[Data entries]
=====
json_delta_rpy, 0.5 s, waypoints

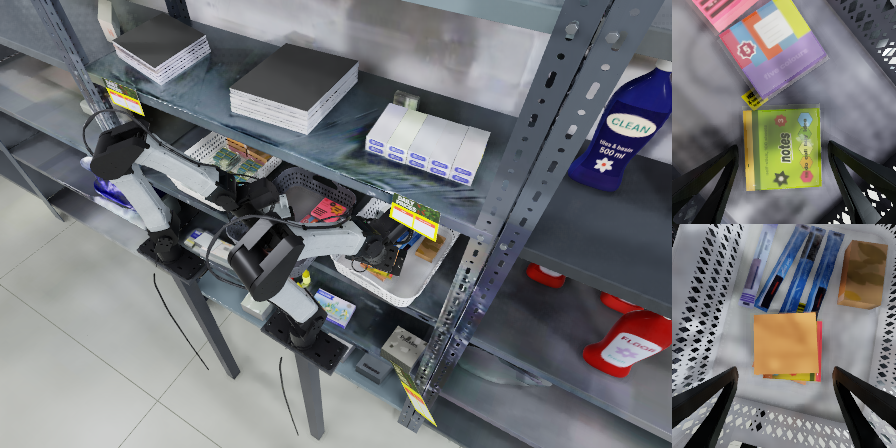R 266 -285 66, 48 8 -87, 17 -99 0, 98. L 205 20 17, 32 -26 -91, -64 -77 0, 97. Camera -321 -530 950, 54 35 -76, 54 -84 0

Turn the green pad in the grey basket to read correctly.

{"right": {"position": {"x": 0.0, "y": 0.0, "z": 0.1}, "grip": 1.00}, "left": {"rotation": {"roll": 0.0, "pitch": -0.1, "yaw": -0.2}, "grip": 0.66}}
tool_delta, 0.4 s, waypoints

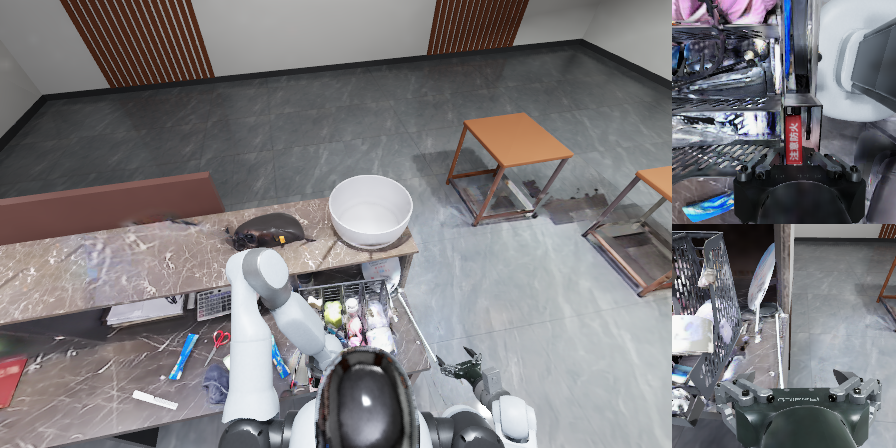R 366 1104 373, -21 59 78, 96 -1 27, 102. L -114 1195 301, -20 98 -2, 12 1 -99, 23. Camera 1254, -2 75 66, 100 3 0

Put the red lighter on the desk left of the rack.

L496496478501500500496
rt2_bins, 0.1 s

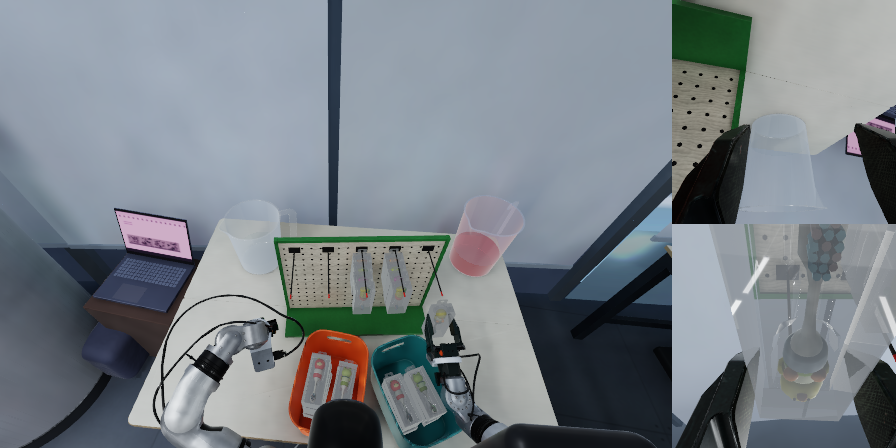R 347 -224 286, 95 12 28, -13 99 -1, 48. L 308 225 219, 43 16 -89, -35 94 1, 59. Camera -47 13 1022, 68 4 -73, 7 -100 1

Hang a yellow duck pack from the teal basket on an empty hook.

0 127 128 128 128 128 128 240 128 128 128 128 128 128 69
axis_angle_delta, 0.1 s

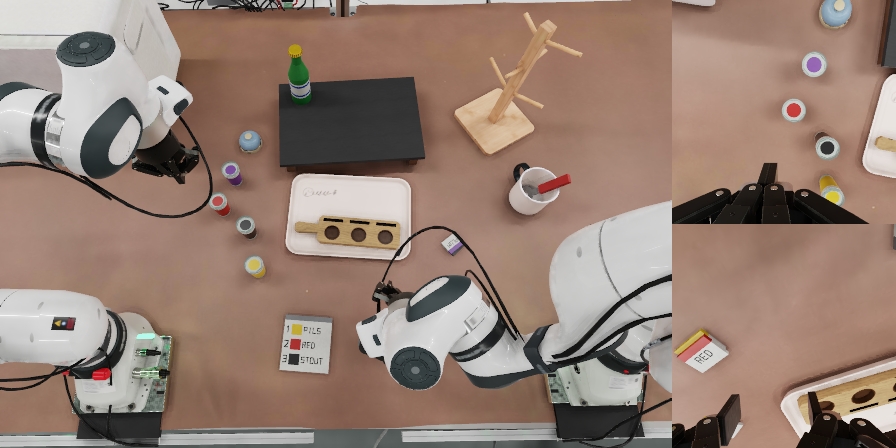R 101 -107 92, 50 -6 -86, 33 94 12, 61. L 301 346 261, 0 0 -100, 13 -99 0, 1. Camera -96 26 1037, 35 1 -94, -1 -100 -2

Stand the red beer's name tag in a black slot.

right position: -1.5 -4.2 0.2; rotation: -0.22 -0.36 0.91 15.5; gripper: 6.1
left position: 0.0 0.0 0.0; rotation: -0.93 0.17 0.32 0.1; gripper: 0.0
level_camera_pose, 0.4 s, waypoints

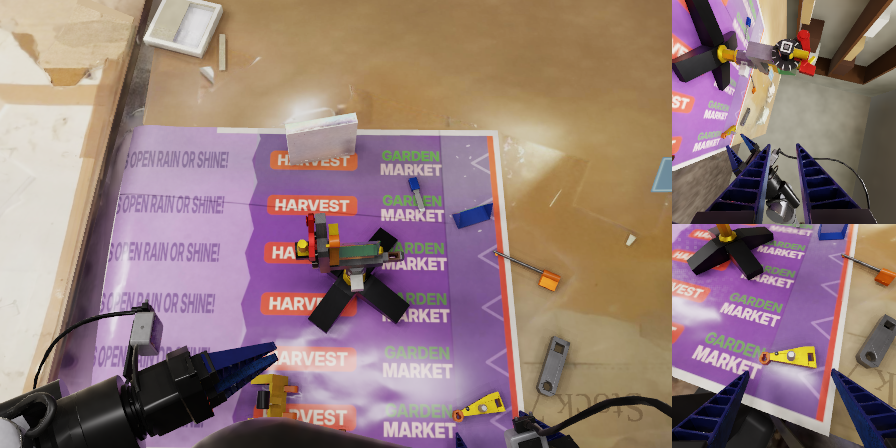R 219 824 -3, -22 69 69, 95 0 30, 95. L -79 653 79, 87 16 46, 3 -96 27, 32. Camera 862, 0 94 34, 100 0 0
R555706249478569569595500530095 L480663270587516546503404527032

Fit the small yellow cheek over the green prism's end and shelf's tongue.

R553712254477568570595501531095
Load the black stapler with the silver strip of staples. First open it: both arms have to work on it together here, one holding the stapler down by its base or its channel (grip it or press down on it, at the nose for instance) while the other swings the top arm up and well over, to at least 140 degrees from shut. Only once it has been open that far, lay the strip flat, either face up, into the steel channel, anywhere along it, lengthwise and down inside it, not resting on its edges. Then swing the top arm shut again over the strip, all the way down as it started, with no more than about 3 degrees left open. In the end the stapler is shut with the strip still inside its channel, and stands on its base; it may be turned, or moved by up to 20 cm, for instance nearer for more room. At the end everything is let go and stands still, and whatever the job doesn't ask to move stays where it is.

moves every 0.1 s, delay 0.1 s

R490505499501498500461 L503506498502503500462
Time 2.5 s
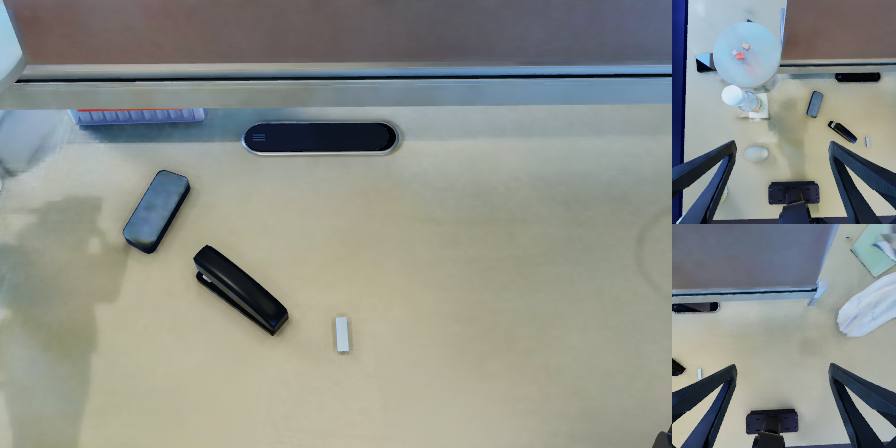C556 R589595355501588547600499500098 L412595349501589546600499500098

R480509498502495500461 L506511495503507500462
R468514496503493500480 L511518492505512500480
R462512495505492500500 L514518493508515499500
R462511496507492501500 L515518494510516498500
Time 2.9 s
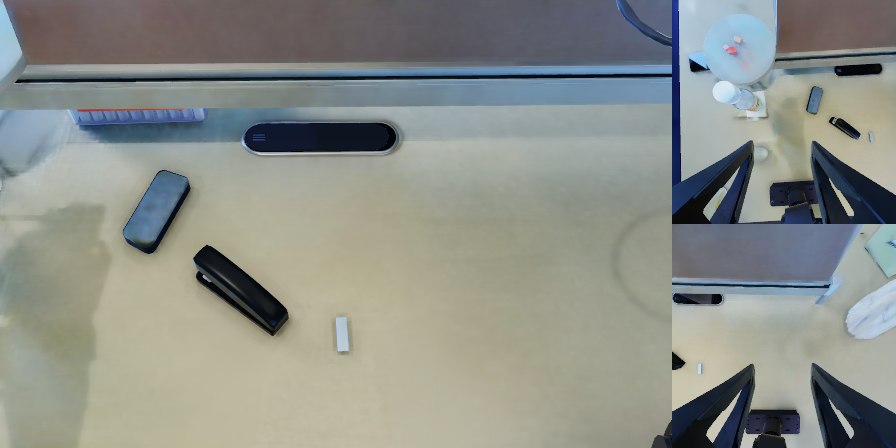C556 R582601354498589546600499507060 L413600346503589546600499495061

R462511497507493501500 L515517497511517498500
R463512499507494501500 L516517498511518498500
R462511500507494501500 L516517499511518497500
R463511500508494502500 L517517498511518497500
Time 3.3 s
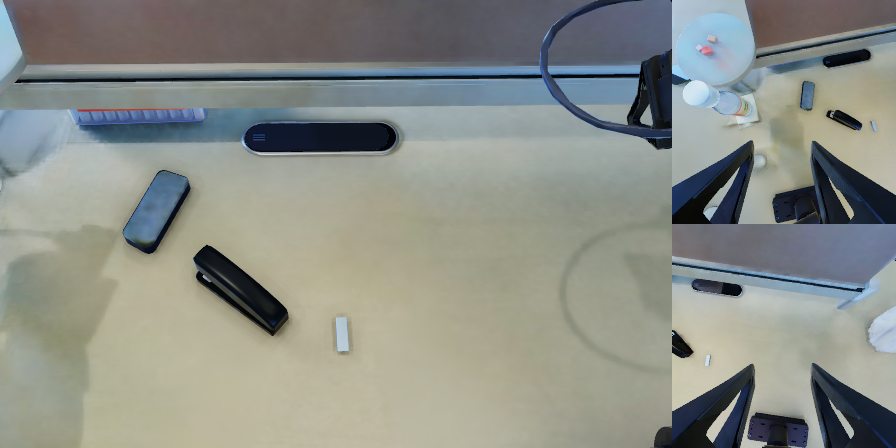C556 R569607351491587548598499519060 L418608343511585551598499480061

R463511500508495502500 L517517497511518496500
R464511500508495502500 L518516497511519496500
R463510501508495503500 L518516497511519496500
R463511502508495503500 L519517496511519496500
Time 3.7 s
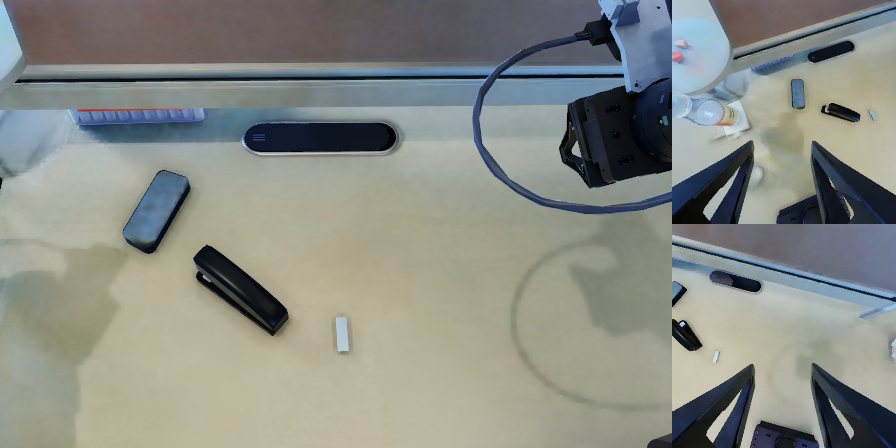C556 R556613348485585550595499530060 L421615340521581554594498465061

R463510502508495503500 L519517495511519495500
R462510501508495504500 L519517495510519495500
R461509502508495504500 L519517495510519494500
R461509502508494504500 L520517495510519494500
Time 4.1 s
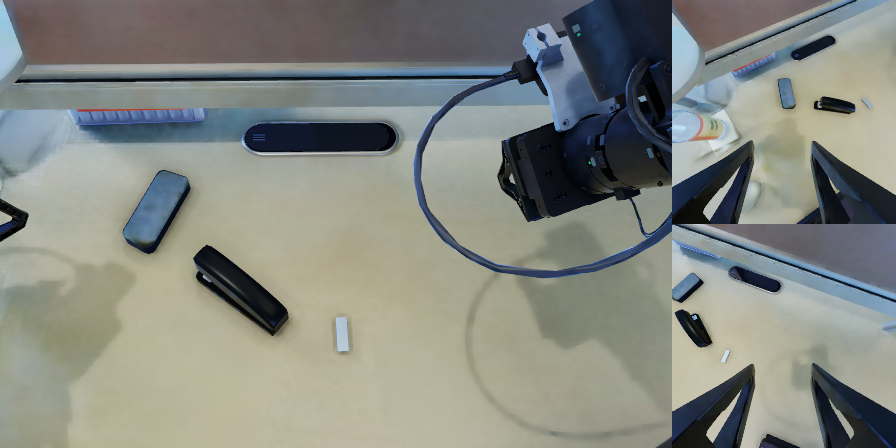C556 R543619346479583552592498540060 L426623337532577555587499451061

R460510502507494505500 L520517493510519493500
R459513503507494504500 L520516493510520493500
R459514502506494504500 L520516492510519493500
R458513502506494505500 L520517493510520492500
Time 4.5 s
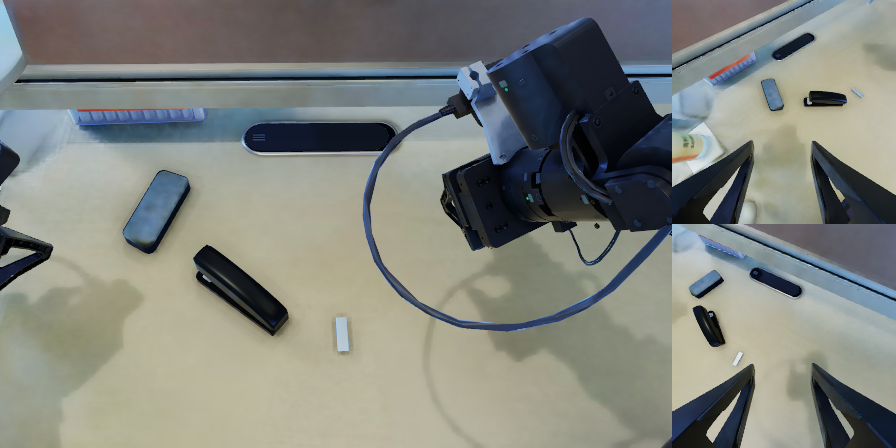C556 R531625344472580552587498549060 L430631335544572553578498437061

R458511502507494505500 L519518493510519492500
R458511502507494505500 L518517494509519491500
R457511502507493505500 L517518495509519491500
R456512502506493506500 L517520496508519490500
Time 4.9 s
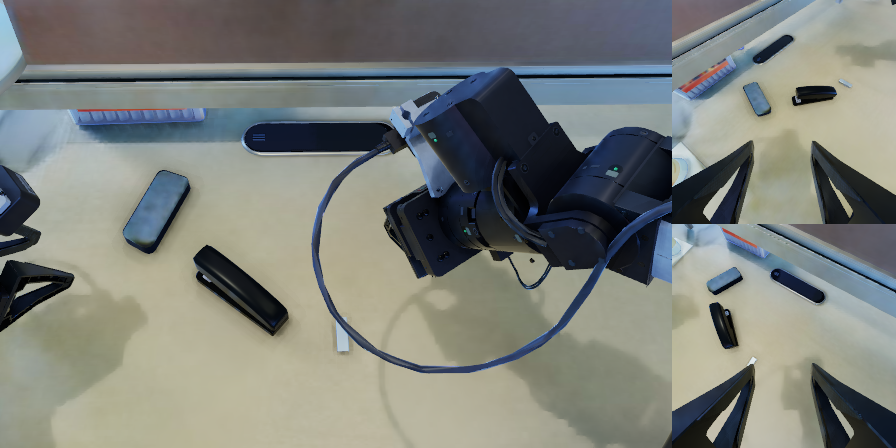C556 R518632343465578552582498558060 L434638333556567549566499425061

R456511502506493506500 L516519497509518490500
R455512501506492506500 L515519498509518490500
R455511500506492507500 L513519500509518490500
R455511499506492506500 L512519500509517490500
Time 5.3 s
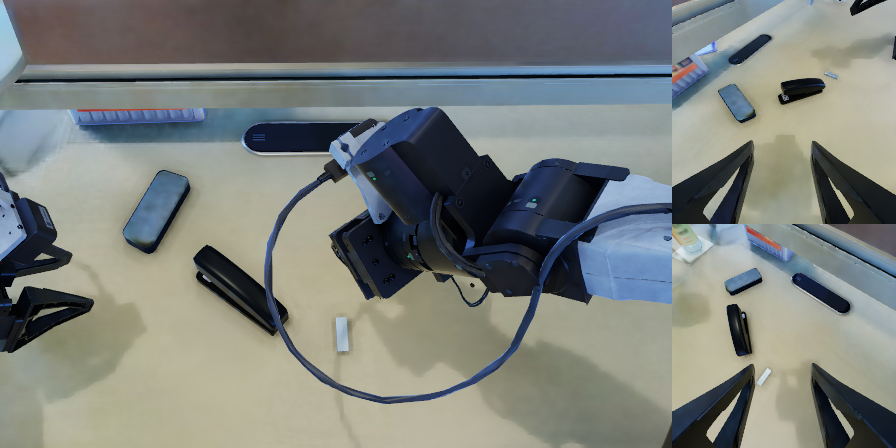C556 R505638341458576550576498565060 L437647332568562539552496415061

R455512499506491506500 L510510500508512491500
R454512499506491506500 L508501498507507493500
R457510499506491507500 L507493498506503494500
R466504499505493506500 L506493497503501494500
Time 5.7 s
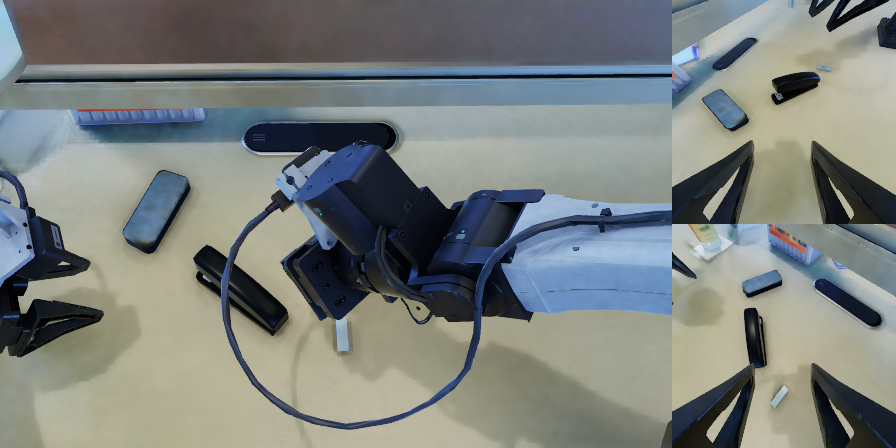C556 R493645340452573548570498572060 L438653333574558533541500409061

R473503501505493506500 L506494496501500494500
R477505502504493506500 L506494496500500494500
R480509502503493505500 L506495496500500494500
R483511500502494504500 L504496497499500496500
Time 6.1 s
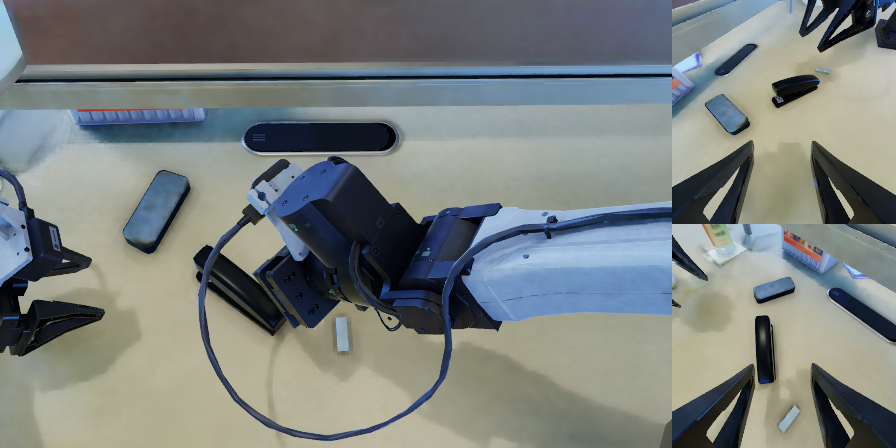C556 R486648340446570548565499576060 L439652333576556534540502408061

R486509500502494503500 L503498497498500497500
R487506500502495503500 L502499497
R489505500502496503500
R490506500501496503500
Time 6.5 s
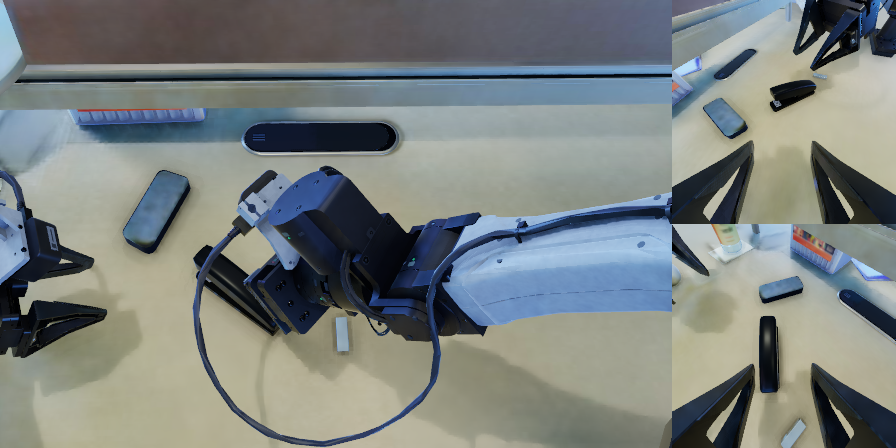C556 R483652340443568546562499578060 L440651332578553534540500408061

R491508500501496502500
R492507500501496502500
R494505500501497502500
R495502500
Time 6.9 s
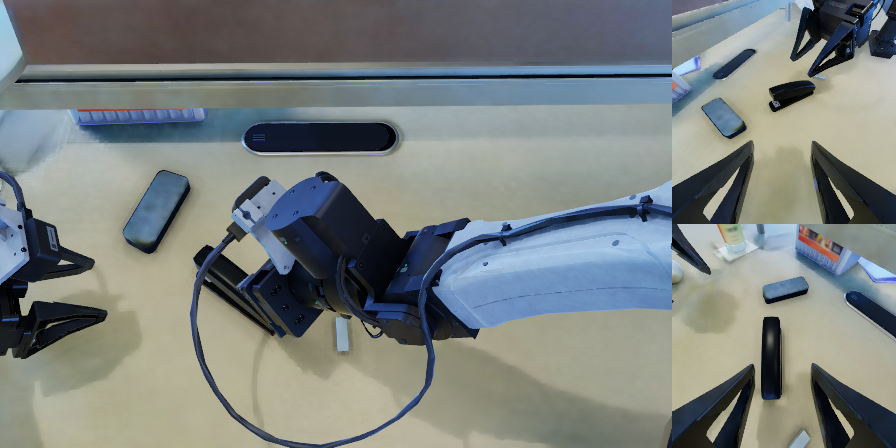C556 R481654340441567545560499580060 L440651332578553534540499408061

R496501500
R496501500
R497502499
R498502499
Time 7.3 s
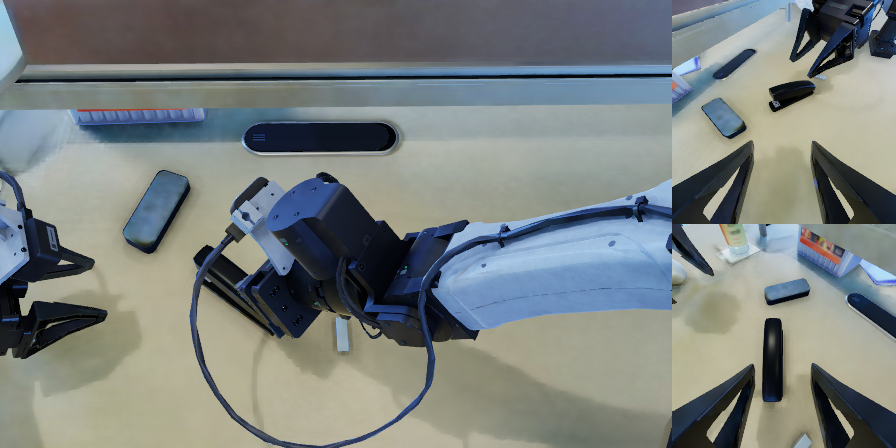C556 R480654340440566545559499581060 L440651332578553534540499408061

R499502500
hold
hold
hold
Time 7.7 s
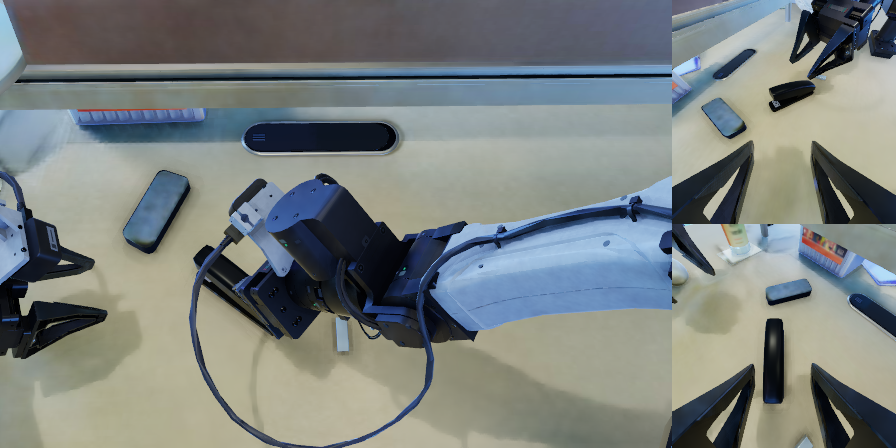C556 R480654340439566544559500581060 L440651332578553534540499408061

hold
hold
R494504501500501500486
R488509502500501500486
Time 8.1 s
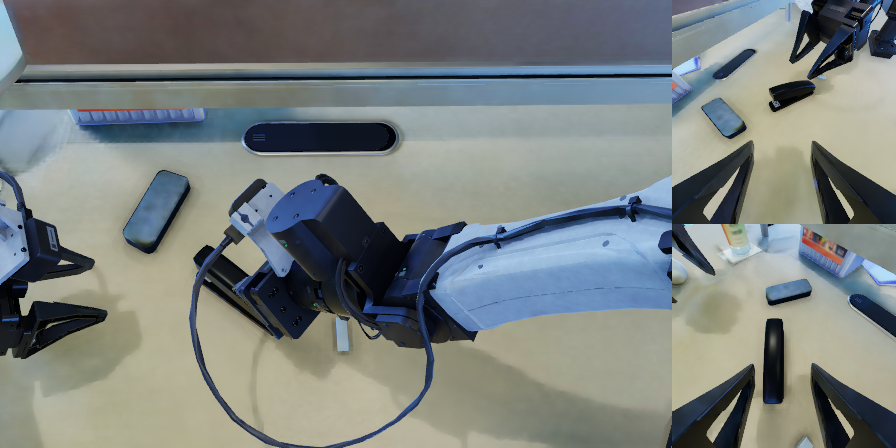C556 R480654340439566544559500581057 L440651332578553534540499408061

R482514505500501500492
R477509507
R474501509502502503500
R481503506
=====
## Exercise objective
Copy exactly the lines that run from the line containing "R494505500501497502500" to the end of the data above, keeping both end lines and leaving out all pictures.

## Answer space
R494505500501497502500
R495502500
Time 6.9 s
C556 R481654340441567545560499580060 L440651332578553534540499408061

R496501500
R496501500
R497502499
R498502499
Time 7.3 s
C556 R480654340440566545559499581060 L440651332578553534540499408061

R499502500
hold
hold
hold
Time 7.7 s
C556 R480654340439566544559500581060 L440651332578553534540499408061

hold
hold
R494504501500501500486
R488509502500501500486
Time 8.1 s
C556 R480654340439566544559500581057 L440651332578553534540499408061

R482514505500501500492
R477509507
R474501509502502503500
R481503506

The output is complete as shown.